Could you help to enable the device placement and share with us?

sess = tf.Session(config=tf.ConfigProto(log_device_placement=True))

Thanks.

Hi AastaLLL,

I have python3 install with tensorflow 1.12 installed on the Xavier , so my configuration went as follows :

nvidia@jetson-0423618000780:~/Projects/4.TF_TRT_models$ python3
Python 3.6.7 (default, Oct 22 2018, 11:32:17) 
[GCC 8.2.0] on linux
Type "help", "copyright", "credits" or "license" for more information.
>>> import tensorflow as tf
>>> sess = tf.Session(config=tf.ConfigProto(log_device_placement=True))
2019-03-05 08:31:31.646708: I tensorflow/stream_executor/cuda/cuda_gpu_executor.cc:924] ARM64 does not support NUMA - returning NUMA node zero
2019-03-05 08:31:31.647097: I tensorflow/core/common_runtime/gpu/gpu_device.cc:1432] Found device 0 with properties: 
name: Xavier major: 7 minor: 2 memoryClockRate(GHz): 1.5
pciBusID: 0000:00:00.0
totalMemory: 15.46GiB freeMemory: 323.72MiB
2019-03-05 08:31:31.647210: I tensorflow/core/common_runtime/gpu/gpu_device.cc:1511] Adding visible gpu devices: 0
2019-03-05 08:31:34.132172: I tensorflow/core/common_runtime/gpu/gpu_device.cc:982] Device interconnect StreamExecutor with strength 1 edge matrix:
2019-03-05 08:31:34.132575: I tensorflow/core/common_runtime/gpu/gpu_device.cc:988]      0 
2019-03-05 08:31:34.132696: I tensorflow/core/common_runtime/gpu/gpu_device.cc:1001] 0:   N 
2019-03-05 08:31:34.133256: I tensorflow/core/common_runtime/gpu/gpu_device.cc:1115] Created TensorFlow device (/job:localhost/replica:0/task:0/device:GPU:0 with 146 MB memory) -> physical GPU (device: 0, name: Xavier, pci bus id: 0000:00:00.0, compute capability: 7.2)
Device mapping:
/job:localhost/replica:0/task:0/device:XLA_CPU:0 -> device: XLA_CPU device
/job:localhost/replica:0/task:0/device:XLA_GPU:0 -> device: XLA_GPU device
/job:localhost/replica:0/task:0/device:GPU:0 -> device: 0, name: Xavier, pci bus id: 0000:00:00.0, compute capability: 7.2
2019-03-05 08:31:34.135448: I tensorflow/core/common_runtime/direct_session.cc:307] Device mapping:
/job:localhost/replica:0/task:0/device:XLA_CPU:0 -> device: XLA_CPU device
/job:localhost/replica:0/task:0/device:XLA_GPU:0 -> device: XLA_GPU device
/job:localhost/replica:0/task:0/device:GPU:0 -> device: 0, name: Xavier, pci bus id: 0000:00:00.0, compute capability: 7.2

regards,
Raed

Hi,

We are able to reproduce this issue in our side.
With python 2.7, we got 114ms for FP16 but 2158ms for INT8.

Will update information with you once we find something.
Thanks.

Thank you for the follow-up.

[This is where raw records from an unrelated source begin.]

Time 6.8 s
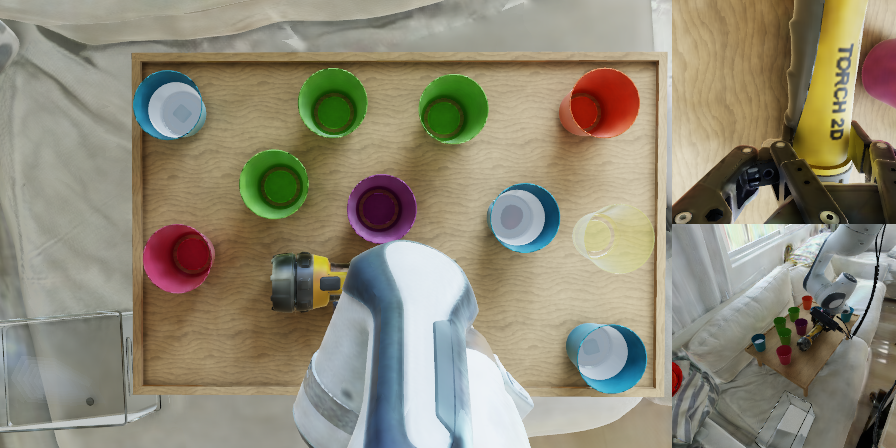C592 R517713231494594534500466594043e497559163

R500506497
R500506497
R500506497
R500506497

I will be waiting for your results as soon as you have a breakthrough.

regards,
Raed

Hi,

We got some feedback from our internal team.

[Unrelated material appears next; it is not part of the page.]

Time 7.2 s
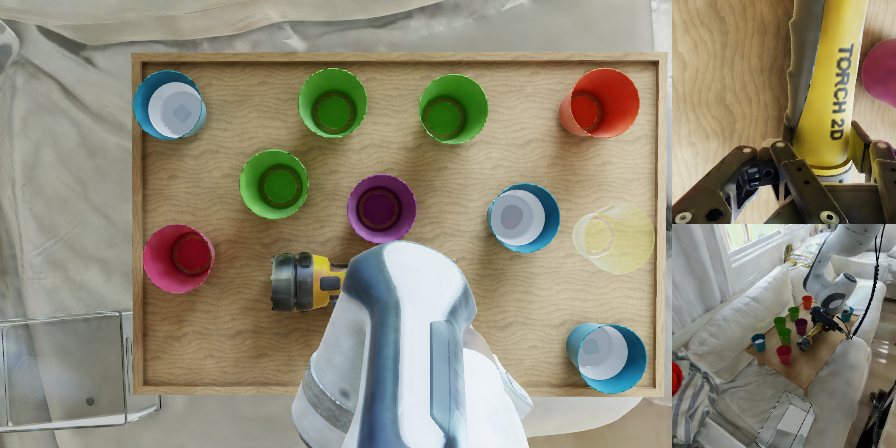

The script is using INT8 mode incorrectly.
INT8 mode in TF-TRT requires an additional calibration step. You are actually measuring the performance of the calibration graph.

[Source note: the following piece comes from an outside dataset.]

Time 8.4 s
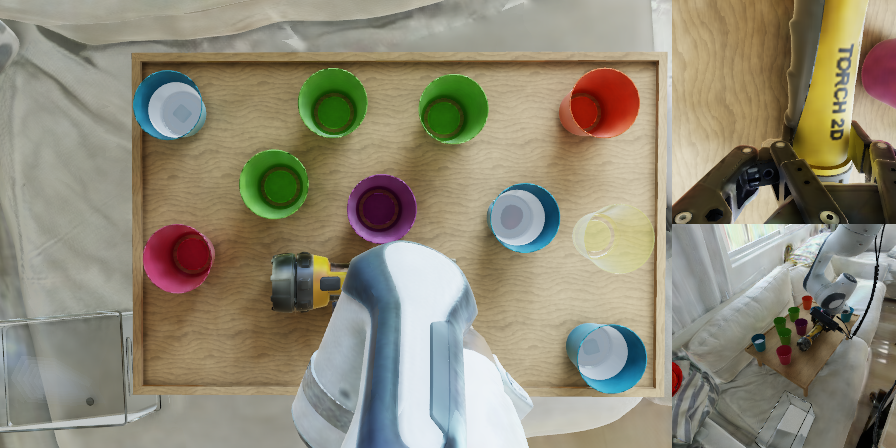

The workflow for doing INT8 inference in TF-TRT for TF1.13 is as follows:

  • Create calibration graph: calib_graph = trt.create_inference_graph(frozen_graph, precision_mode='INT8', ...)
  • Create session and load calib graph
  • Run inference on small set of images using calib graph (10-500 images)
  • Convert calib graph to inference graph: trt_graph = trt.calib_graph_to_infer_graph(calib_graph)
  • Create session and load inference graph
  • Run inference

Here are our TF-TRT object detection examples for your reference:
https://github.com/tensorflow/tensorrt/tree/master/tftrt/examples/object_detection

Thanks.

Are we just need to run the inference without doing any extra thing for Tensorflow 1.13 ? Thanks
It would be great if we could have the more detailed code for 1.13 to do the inference on calibration graph. As there is no material for Tensorflow 1.13 or below but only 1.14 , 1.15 and 2.0.

But DLA is not enabled in the TensorFlow yet, you will need to use pure TensorRT to access it.

Is there a timeline for NVDLA support in tftrt?